The village has several shops, including a convenience store, a hair and beauty salon, a craft shop, a shop that features homestyle products, a tea shop, a drum shop, a petrol station and Walkern Gallery near the White Lion public house. Other pubs include the Yew Tree. The village also has a primary school, doctors' surgery, recreation ground and a range of seasonal clubs; according to the time of year there is cricket, football and many other clubs based in the Walkern Sports and Community Centre towards the end of the village near the War Memorial and opposite a former watermill.

== History ==
The village appears as 'Walchra' in Domesday Book of 1086.
It has been suggested that the name comes from the Old English wealc-ærn, ‘a fulling mill’ (see note).
Whether or not the village is named after a mill, there has been a watermill in the village since medieval times. The surviving building is 19th-century,
and is at the bottom of the High Street which runs parallel to the River Beane.

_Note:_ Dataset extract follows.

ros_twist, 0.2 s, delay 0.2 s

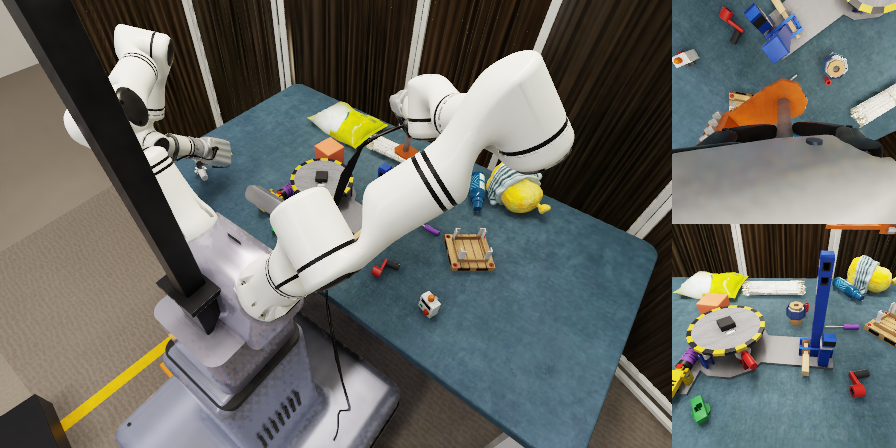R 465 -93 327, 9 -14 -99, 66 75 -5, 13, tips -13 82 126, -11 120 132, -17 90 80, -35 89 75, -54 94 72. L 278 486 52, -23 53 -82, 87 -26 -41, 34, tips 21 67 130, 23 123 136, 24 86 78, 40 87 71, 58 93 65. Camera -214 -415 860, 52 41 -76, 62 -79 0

== Parish church of St Mary the Virgin==

Most of the village is on the western side of the River Beane, which is a chalk stream. The village street of Church End crosses the river at a ford to reach the parish church.
St Mary the Virgin is one of the oldest churches in Hertfordshire, with a Saxon wall and rare chalk rood (crucifix) dating to the mid-10th century.

== People from Walkern ==
=== William de Lanvalei===

William de Lanvallei, also known as William de Lanvalei, was lord of Walkern in the early 13th century. He was one of the men designated as enforcers of Magna Carta.
William died a couple of years after the great charter was formally granted by King John at Runnymede on 15 June 1215.

==== Legacy ====
There is an effigy in Walkern church, made from Purbeck Marble, which may be that of William.
At the time of the 800th anniversary of the Magna Carta, Walkern twinned with Lanvallay in Brittany through the connection with this baron.

=== Jane Wenham ===

Walkern is noted as the home of Jane Wenham, who in 1712 was the last woman in England to be convicted of witchcraft and condemned to death (although the sentence was not carried out).

== Notes ==
1.
Fulling mills were sometimes known as ‘walk mills’ (wealc-ærn means ‘walk-house’) and were watermills where cloth was thickened by being pounded. However the placename is the only evidence for a mill at Walkern before the 12th century. Domesday Book records mills at other sites on the Beane, such as Sele Mill, but does not mention a mill at Walkern. A possible explanation for this is that the mills it records elsewhere were usually flour-mills, as these were a source of revenue for the lord of the manor.